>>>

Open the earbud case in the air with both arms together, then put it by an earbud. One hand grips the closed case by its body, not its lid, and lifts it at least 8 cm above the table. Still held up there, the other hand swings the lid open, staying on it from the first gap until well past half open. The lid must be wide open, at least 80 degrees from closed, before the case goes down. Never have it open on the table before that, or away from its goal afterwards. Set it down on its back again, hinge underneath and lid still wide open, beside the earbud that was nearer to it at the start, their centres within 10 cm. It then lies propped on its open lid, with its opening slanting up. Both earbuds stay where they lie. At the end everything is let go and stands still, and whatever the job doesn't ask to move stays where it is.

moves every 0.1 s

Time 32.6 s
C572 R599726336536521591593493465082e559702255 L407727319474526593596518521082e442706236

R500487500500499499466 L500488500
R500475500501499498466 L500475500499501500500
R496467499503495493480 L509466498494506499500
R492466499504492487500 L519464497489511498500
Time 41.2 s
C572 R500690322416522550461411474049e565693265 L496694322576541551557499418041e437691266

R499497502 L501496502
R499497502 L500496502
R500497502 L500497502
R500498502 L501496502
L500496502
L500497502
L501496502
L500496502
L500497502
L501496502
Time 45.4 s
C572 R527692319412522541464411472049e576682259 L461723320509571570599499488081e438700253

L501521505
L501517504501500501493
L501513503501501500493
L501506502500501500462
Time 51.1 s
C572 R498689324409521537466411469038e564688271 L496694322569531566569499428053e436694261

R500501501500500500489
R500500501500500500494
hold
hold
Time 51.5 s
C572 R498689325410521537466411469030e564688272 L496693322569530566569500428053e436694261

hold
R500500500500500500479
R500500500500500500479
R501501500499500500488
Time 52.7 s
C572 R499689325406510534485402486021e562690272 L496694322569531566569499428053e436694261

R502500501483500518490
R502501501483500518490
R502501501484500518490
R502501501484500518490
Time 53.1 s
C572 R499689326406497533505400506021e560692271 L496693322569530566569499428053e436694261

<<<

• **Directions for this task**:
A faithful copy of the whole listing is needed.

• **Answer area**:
Open the earbud case in the air with both arms together, then put it by an earbud. One hand grips the closed case by its body, not its lid, and lifts it at least 8 cm above the table. Still held up there, the other hand swings the lid open, staying on it from the first gap until well past half open. The lid must be wide open, at least 80 degrees from closed, before the case goes down. Never have it open on the table before that, or away from its goal afterwards. Set it down on its back again, hinge underneath and lid still wide open, beside the earbud that was nearer to it at the start, their centres within 10 cm. It then lies propped on its open lid, with its opening slanting up. Both earbuds stay where they lie. At the end everything is let go and stands still, and whatever the job doesn't ask to move stays where it is.

moves every 0.1 s

Time 32.6 s
C572 R599726336536521591593493465082e559702255 L407727319474526593596518521082e442706236

R500487500500499499466 L500488500
R500475500501499498466 L500475500499501500500
R496467499503495493480 L509466498494506499500
R492466499504492487500 L519464497489511498500
Time 41.2 s
C572 R500690322416522550461411474049e565693265 L496694322576541551557499418041e437691266

R499497502 L501496502
R499497502 L500496502
R500497502 L500497502
R500498502 L501496502
L500496502
L500497502
L501496502
L500496502
L500497502
L501496502
Time 45.4 s
C572 R527692319412522541464411472049e576682259 L461723320509571570599499488081e438700253

L501521505
L501517504501500501493
L501513503501501500493
L501506502500501500462
Time 51.1 s
C572 R498689324409521537466411469038e564688271 L496694322569531566569499428053e436694261

R500501501500500500489
R500500501500500500494
hold
hold
Time 51.5 s
C572 R498689325410521537466411469030e564688272 L496693322569530566569500428053e436694261

hold
R500500500500500500479
R500500500500500500479
R501501500499500500488
Time 52.7 s
C572 R499689325406510534485402486021e562690272 L496694322569531566569499428053e436694261

R502500501483500518490
R502501501483500518490
R502501501484500518490
R502501501484500518490
Time 53.1 s
C572 R499689326406497533505400506021e560692271 L496693322569530566569499428053e436694261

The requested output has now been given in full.